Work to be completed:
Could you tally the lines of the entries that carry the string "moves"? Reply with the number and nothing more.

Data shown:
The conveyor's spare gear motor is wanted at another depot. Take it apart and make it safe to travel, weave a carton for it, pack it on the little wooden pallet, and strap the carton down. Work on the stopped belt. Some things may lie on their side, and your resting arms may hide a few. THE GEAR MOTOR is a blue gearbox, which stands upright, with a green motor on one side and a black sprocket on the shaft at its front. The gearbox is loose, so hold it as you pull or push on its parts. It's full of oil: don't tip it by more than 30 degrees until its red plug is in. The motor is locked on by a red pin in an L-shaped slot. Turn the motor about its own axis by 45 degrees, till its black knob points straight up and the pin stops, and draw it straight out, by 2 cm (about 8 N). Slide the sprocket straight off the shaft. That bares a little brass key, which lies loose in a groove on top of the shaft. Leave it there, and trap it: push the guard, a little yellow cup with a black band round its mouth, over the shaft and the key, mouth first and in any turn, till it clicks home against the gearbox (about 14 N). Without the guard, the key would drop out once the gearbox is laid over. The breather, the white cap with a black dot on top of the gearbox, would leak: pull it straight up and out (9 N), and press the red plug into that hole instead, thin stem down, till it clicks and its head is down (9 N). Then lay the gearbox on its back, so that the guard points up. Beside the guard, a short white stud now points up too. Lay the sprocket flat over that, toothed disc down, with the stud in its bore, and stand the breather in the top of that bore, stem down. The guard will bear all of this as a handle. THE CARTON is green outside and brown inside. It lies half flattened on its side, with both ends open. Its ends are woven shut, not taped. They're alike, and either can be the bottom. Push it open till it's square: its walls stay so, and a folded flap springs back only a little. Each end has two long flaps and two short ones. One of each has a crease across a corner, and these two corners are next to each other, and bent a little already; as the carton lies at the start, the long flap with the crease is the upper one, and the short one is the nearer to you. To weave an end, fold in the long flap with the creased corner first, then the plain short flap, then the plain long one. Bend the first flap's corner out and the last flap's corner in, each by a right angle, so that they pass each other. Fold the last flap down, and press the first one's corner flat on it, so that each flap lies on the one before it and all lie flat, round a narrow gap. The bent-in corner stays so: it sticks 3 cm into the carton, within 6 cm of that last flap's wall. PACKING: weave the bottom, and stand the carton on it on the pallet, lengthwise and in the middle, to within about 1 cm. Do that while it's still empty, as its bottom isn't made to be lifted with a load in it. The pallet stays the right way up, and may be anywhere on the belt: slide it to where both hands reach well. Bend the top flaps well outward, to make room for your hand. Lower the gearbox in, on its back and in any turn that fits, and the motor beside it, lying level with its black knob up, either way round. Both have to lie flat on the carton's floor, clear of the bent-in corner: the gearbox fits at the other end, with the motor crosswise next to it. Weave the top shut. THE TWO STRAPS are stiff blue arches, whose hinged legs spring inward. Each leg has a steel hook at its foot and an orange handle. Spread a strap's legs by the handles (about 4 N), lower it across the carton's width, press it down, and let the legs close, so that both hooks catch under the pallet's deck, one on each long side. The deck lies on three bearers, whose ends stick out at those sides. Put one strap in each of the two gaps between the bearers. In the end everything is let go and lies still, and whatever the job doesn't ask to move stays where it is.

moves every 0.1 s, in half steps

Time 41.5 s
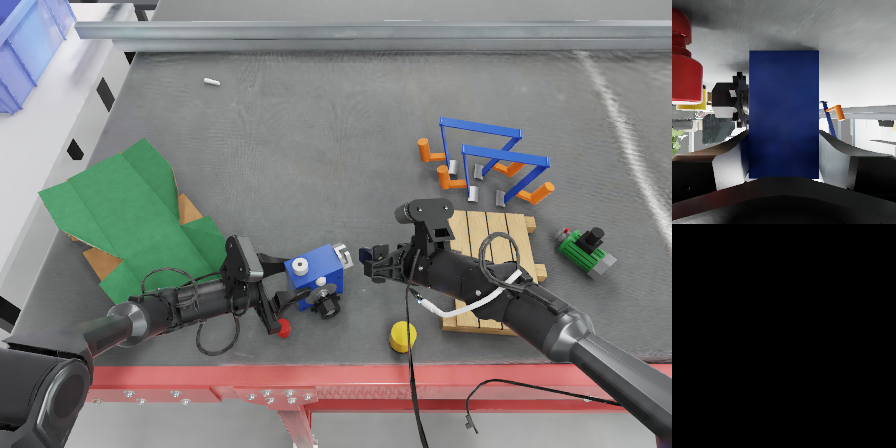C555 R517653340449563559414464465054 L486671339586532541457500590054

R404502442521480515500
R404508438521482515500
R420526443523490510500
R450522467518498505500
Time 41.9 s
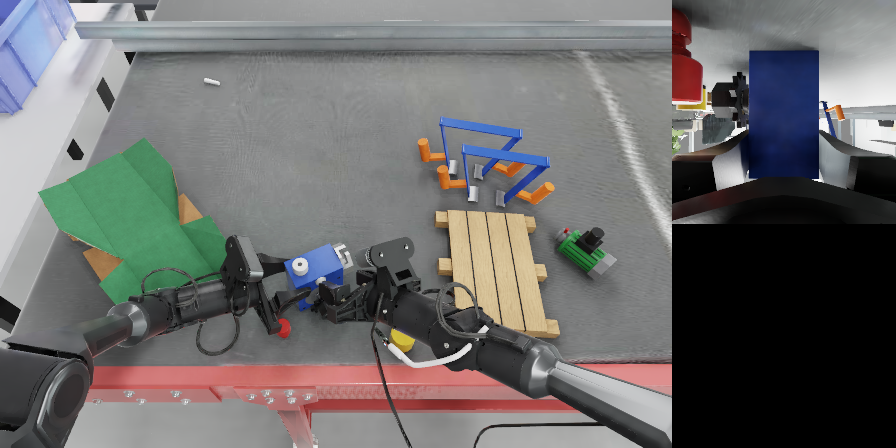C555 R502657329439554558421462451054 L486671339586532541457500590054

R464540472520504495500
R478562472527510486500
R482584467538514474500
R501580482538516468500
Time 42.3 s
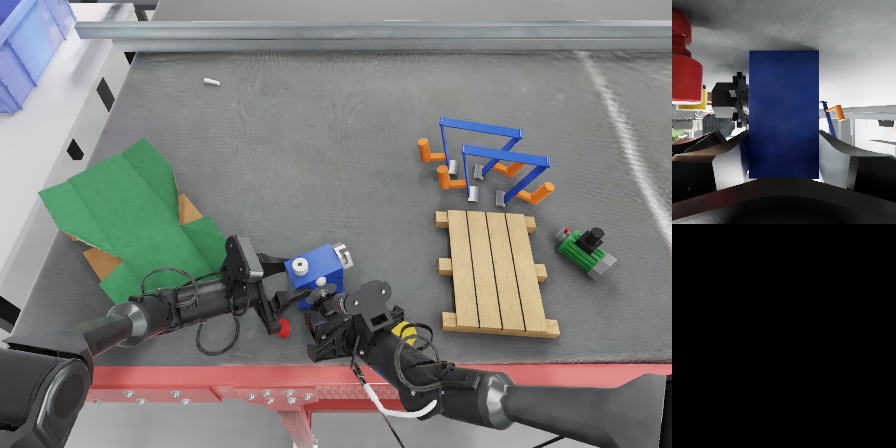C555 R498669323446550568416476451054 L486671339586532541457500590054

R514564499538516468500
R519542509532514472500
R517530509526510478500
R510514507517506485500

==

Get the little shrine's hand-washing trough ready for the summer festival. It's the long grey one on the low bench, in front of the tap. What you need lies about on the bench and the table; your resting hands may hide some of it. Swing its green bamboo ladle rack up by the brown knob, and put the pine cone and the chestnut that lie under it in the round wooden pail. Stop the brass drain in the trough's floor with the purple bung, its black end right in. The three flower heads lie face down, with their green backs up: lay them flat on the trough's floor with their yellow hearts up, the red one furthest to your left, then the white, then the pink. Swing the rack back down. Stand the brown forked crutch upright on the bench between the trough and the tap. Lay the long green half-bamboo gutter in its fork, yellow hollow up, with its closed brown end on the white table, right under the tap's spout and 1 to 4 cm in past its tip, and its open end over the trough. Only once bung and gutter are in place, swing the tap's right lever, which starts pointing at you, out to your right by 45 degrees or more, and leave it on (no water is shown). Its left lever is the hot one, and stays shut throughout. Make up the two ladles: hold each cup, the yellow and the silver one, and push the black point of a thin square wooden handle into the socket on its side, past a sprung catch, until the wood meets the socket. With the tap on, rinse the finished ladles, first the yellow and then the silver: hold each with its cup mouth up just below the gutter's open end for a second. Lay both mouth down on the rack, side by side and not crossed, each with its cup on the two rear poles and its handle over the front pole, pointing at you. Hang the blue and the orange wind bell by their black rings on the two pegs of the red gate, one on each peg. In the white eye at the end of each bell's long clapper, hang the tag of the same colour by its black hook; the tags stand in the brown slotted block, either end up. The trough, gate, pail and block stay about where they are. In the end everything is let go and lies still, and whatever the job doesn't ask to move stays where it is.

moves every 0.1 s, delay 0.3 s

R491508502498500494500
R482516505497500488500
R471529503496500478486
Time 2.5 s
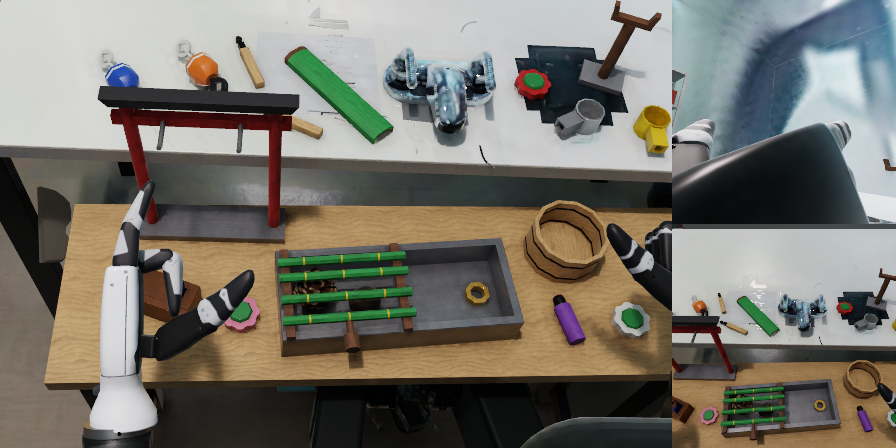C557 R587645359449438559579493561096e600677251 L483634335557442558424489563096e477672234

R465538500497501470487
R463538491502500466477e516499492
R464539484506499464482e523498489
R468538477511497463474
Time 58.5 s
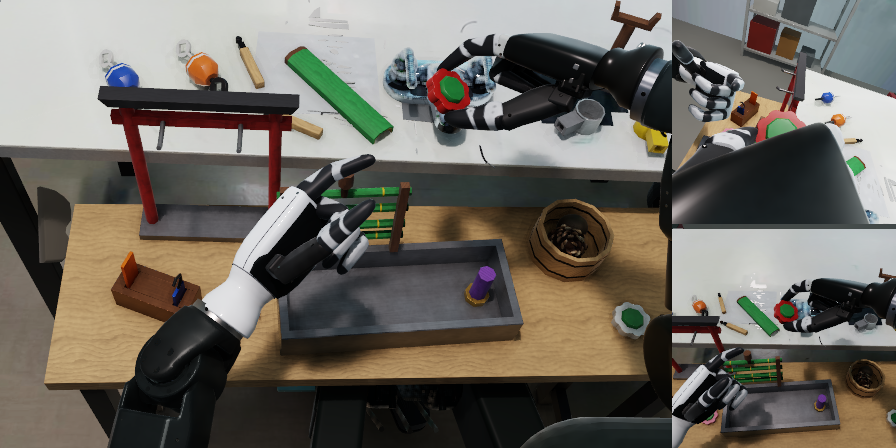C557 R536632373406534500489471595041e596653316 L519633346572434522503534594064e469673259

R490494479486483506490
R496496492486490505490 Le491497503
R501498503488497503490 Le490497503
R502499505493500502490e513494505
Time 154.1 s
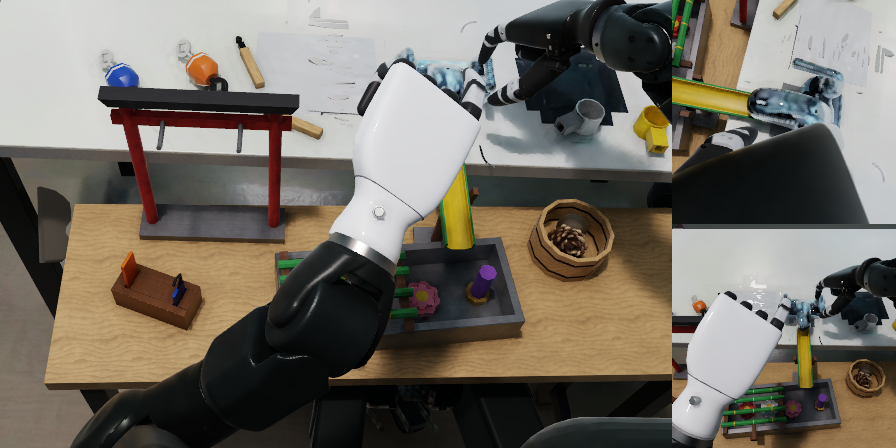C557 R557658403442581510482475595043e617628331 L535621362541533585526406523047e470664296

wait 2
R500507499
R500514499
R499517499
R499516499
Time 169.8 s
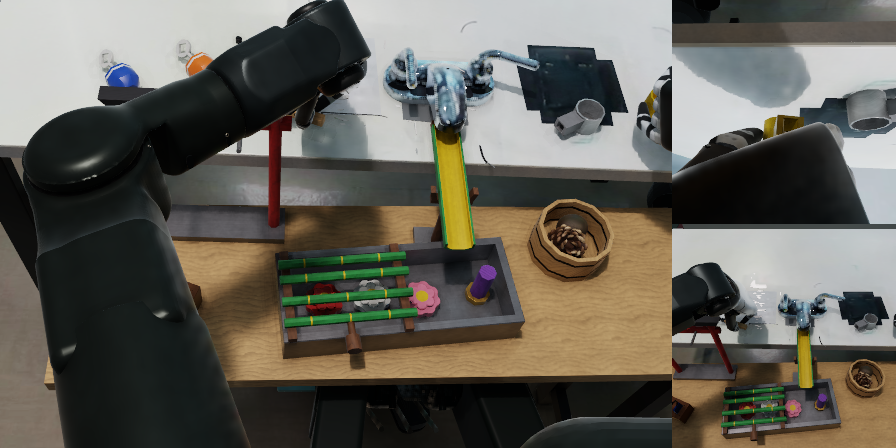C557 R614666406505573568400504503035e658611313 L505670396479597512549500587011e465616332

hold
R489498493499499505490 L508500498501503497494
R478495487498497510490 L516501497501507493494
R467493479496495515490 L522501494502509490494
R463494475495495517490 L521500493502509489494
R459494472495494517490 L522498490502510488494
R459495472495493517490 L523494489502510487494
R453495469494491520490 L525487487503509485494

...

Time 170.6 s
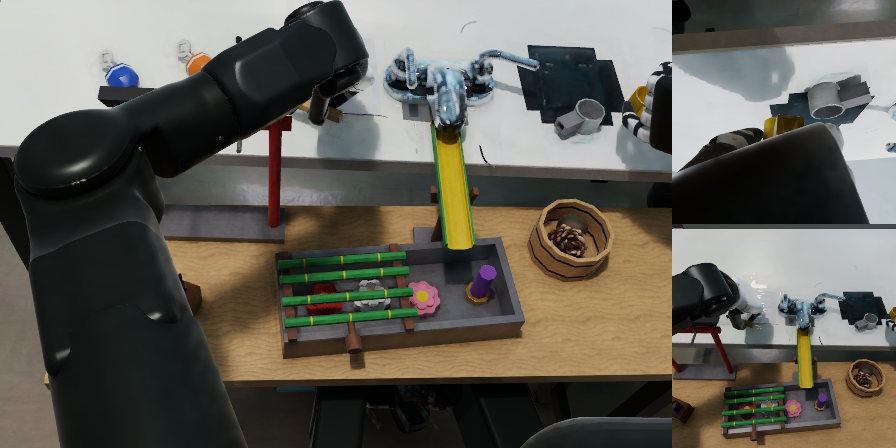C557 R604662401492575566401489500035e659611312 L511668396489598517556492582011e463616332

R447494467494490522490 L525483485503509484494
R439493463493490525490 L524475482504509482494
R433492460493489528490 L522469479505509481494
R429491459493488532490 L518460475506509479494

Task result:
2